MANUAL · 05
Admin & settings.
For the operator running the station. The admin console is where you shape the DJ, choose the AI providers, schedule shows, and watch how the station is behaving — all without a redeploy.
SIGNING IN
The admin console.
The console lives at /admin. It's gated by a single sign-in — the ADMIN_USER and ADMIN_PASS set when the station was installed. In production those credentials are mandatory: the station won't start without them, because the admin surface reveals too much to leave open. Signing in lands you on the Dash.
THE LAYOUT
Three groups of views.
The console's pages are grouped by what they're for:
- Monitor — Dash. The command centre: what's on air right now, with a way to step into the autonomous DJ and steer it directly.
- Programming — Library, Shows, Personas, Skills. Everything that shapes what the station plays and who it sounds like.
- System — Stats, Settings, Debug. How the station is behaving under the hood, the engine-room settings, and a live diagnostic view.
PROGRAMMING
Shaping the station.
Everything in this group is saved durably and applies live — no redeploy, most changes landing on the next thing the DJ does.
- Library — search the music library and check how well it's been mood-tagged. The tagger labels tracks with a mood so the DJ can pick by feel; this is where you watch its progress.
- Shows — a show is a reusable definition: a name, a topic, a persona, a mood. Paint shows onto a weekly grid hour by hour; an empty hour means the station runs autonomously for that hour.
- Personas — the roster of DJ identities, one to ten. Each has a name and character, a voice, a script length and a talk frequency, plus the skills it's allowed to use. One persona is active at a time — though a scheduled show can override which — and a single prompt template is shared by all of them.
- Skills — the real-world segments the autonomous DJ can run: weather, news, traffic, facts, web search. Toggle each on or off station-wide.
SETTINGS
The engine room.
The Settings page collects the lower-level controls, in five panels:
- TTS voice — which text-to-speech engine and voice the DJ speaks with, optionally a different one per kind of segment. The engines — local and cloud — are covered in How the DJ Works.
- LLM provider — which model writes the DJ's words and picks tracks, plus the toggles that tune the station to that model. See Models & Tokens.
- Mixer — crossfade length, how often a jingle plays between tracks, and the station's weather location.
- Jingles — the short pre-rendered idents the station rotates between music tracks. Add, remove and re-render them through the configured voice; new renders are picked up automatically.
- Sound FX — the library of stingers the DJ can drop into a spoken break. Toggle the whole library on or off.
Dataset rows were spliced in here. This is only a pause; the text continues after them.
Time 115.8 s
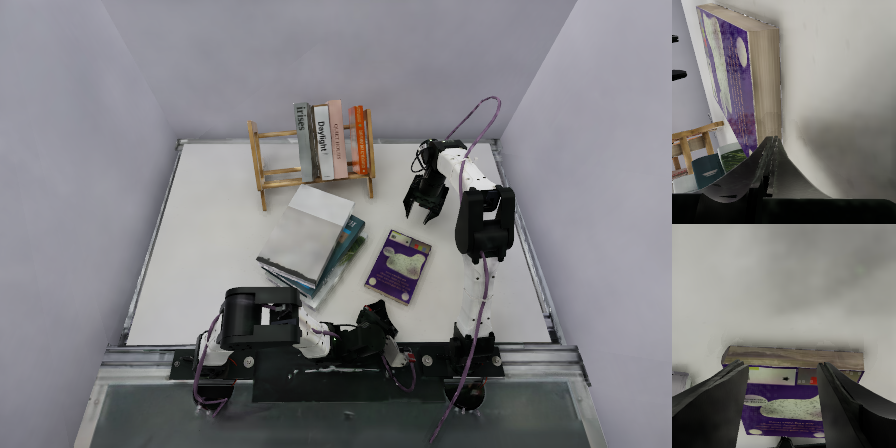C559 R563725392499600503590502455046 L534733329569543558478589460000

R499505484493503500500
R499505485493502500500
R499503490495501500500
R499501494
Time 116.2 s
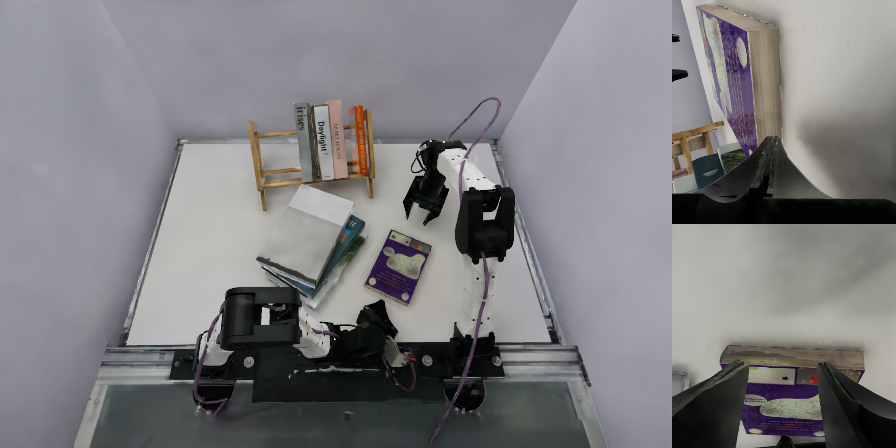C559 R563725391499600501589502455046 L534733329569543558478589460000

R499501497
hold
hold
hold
Crossfade and jingle-ratio changes are read by the audio mixer only at startup. The settings page can trigger that restart for you — the stream drops for a few seconds and comes back with the new values applied.
WHEN SOMETHING'S OFF
Stats & debug.
Stats reports how the station is performing — AI usage and latency, and how often it's had to fall back to a backup engine. Debug is a live snapshot for diagnosing trouble: recent AI calls, the mixer's status, and the most recent log lines. It's the first place to look if the stream stalls or the DJ goes quiet.
Installing or updating the station rather than tuning it? That's covered in the setup guide.